Breaking Handycipher – the method

Decryption keys

[Update – this post from 19 June 2014 applies to v1.3 of the Cipher – the 20th April 2014 publication.  Find that on the IACR archive.   The original link now (July 2014) points to version 2.1, which has been updated in the light of this attack method.]

To cut straight to the chase, the decryption keys for the challenge messages in the Handycipher paper are (with space represented by ^):

C1/M1 : “LFPTDWXCYS^UIEKVR?-QBGHO,ZNMJ.A”
C2/M2 : “GVTZBK.^WQLR?-FMD,AOPXNSJICYEUH”

and the decryptions are in my last post. Refer to that instead if you don’t want method spoilers.

Solution method.

The first point to exploit is that nulls stand as singletons and cannot abut nulls. Using this fact, a relatively simple piece of computer code can effectively determine which of the 30 characters are the five nulls, given a reasonable length of ciphertext. There are five selections from thirty = 142,506 possible groups of five nulls, and a computer can quickly (seconds) test all of them, excluding those that are impossible. For plaintext of length 506 characters (the size of the ‘challenge’ texts in the paper) experiment suggests 10 or 20 possibilities usually remain. For text of length 1000 characters, there is usually only one possibility. Interestingly the challenge texts are helpfully limited to two (for C1) or just one (for C2) possibilities, making them (presumably by chance) slightly easier to decode, albeit that, in my test examples where there are a dozen possible solutions, they are usually closely clustered – e.g. three of five letters are common to all possibilities.

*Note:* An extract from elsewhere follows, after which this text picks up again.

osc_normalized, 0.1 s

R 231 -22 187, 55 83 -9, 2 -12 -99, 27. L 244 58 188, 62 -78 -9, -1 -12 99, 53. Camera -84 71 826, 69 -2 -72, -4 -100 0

The analysis is slightly complicated by the existence of a run of about 85 characters at an unknown position in the ciphertext encoded by a different cipher (and hence invalidating the characteristics sought) – this is the encoding of the key. However performing the test using a running window excluding a group of this size allows the analysis to continue (albeit taking longer). This process has the beneficial side-effect of largely locating the inserted key, which could be attacked, or simply temporarily removed to continue the analysis on the text. Compute time so far is still a few minutes at worst and could be improved.

The second exploitable point is that adjacent letters in the cipher text have a greater than random chance of being in the same row, column or diagonal as each other, although we do not know which row, column etc or whether it is a row, column or diagonal (or even whether they actually are, it is only a statistical correlation).

By using the identified nulls to delimit the text, we obtain the remaining adjacent pairs of letters. A pair of letters that appears in the list has an approximately 60% chance of lying in the same row, column or diagonal compared to a 40% chance if randomly selected. This difference can be exploited (as can the fact that a repeated pair is even more likely to be related).

A Monte-Carlo hill-climbing optimisation was now used to select the key-matrix with the maximum likelihood, based on the above assumptions about the probabilities of pairs lying in a line. Importantly experiments for the plain text size of the challenge messages (506 characters) showed that greater than 80% converged to the correct solution within a few hundred replications (hill-climb restarts), and importantly and unusually, none found a solution with a better likelihood. Hence the method is highly robust. This is important for an intermediate step in the break, where there is no other confidence that the correct avenue is being pursued.

When used in anger, on an unknown ciphertext, it is clearly unknown whether the solution is correct and exact (80+%) or wrong, but extra replications may suffice to resolve this. This has not been examined, and it might alternatively be the case that some key-text combinations do not lead to convergence, however a cipher where 80% of messages (of length 506) can be broken is broken anyway.

The optimisation can take some time – perhaps an hour for certainty.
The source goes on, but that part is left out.